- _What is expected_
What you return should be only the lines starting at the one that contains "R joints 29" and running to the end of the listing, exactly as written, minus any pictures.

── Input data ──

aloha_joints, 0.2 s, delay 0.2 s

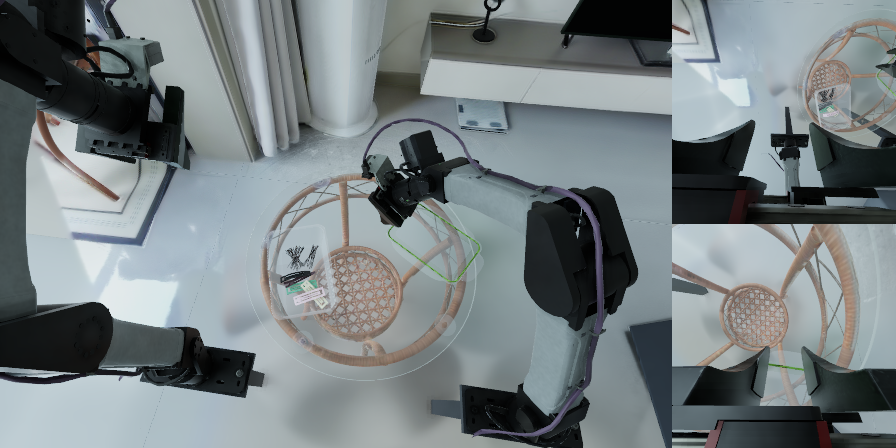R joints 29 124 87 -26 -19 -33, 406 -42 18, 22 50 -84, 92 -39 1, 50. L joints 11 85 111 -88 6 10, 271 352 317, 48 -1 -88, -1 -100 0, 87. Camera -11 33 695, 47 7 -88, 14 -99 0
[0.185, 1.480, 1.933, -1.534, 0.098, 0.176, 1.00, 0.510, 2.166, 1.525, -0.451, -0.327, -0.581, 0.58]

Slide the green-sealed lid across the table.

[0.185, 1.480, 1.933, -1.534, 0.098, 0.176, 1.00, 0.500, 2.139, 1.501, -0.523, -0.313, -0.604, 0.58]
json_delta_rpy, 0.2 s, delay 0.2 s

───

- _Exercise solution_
R joints 29 124 87 -26 -19 -33, 406 -42 18, 22 50 -84, 92 -39 1, 50. L joints 11 85 111 -88 6 10, 271 352 317, 48 -1 -88, -1 -100 0, 87. Camera -11 33 695, 47 7 -88, 14 -99 0
[0.185, 1.480, 1.933, -1.534, 0.098, 0.176, 1.00, 0.510, 2.166, 1.525, -0.451, -0.327, -0.581, 0.58]

Slide the green-sealed lid across the table.

[0.185, 1.480, 1.933, -1.534, 0.098, 0.176, 1.00, 0.500, 2.139, 1.501, -0.523, -0.313, -0.604, 0.58]
json_delta_rpy, 0.2 s, delay 0.2 s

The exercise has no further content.